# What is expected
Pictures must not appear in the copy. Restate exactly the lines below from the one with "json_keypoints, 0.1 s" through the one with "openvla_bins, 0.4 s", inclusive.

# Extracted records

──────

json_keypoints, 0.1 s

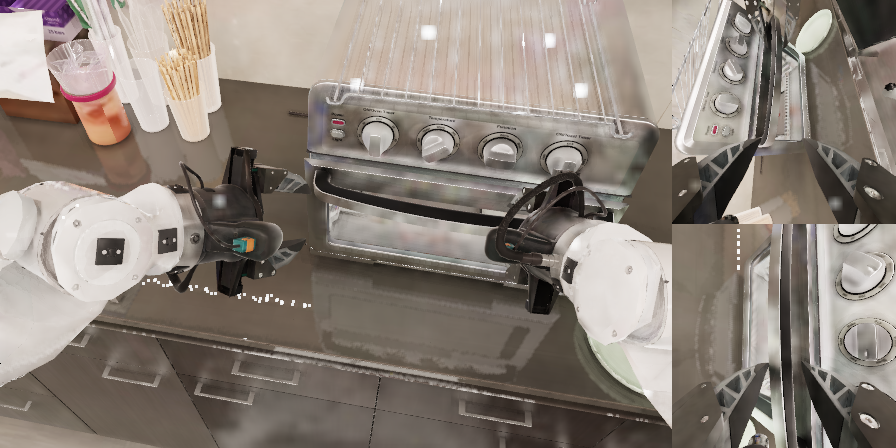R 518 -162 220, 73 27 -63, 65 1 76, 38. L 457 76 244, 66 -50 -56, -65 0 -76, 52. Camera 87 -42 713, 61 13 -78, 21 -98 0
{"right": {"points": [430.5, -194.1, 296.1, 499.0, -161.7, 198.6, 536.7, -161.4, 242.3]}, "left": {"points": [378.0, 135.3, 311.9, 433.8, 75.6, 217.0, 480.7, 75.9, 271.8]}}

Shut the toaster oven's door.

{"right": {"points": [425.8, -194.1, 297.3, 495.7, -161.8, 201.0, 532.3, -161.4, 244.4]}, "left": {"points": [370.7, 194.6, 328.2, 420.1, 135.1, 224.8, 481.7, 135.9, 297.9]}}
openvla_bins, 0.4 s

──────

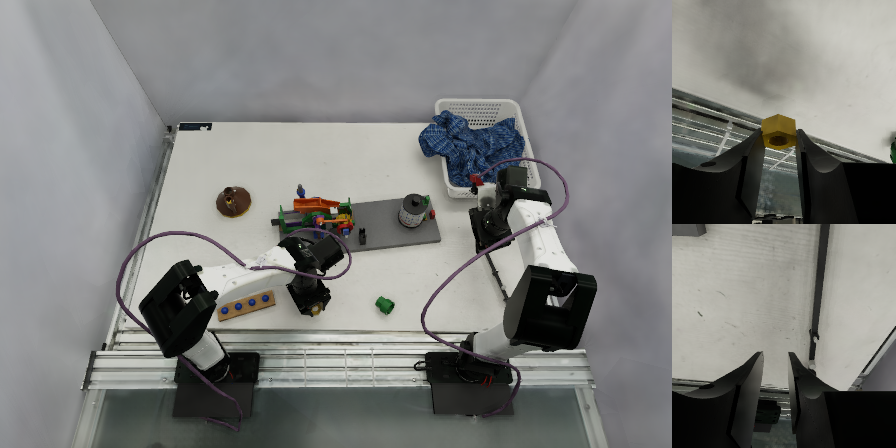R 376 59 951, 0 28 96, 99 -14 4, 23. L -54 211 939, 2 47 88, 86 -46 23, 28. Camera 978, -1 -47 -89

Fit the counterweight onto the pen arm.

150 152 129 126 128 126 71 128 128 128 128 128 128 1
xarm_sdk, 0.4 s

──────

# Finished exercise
json_keypoints, 0.1 s

R 518 -162 220, 73 27 -63, 65 1 76, 38. L 457 76 244, 66 -50 -56, -65 0 -76, 52. Camera 87 -42 713, 61 13 -78, 21 -98 0
{"right": {"points": [430.5, -194.1, 296.1, 499.0, -161.7, 198.6, 536.7, -161.4, 242.3]}, "left": {"points": [378.0, 135.3, 311.9, 433.8, 75.6, 217.0, 480.7, 75.9, 271.8]}}

Shut the toaster oven's door.

{"right": {"points": [425.8, -194.1, 297.3, 495.7, -161.8, 201.0, 532.3, -161.4, 244.4]}, "left": {"points": [370.7, 194.6, 328.2, 420.1, 135.1, 224.8, 481.7, 135.9, 297.9]}}
openvla_bins, 0.4 s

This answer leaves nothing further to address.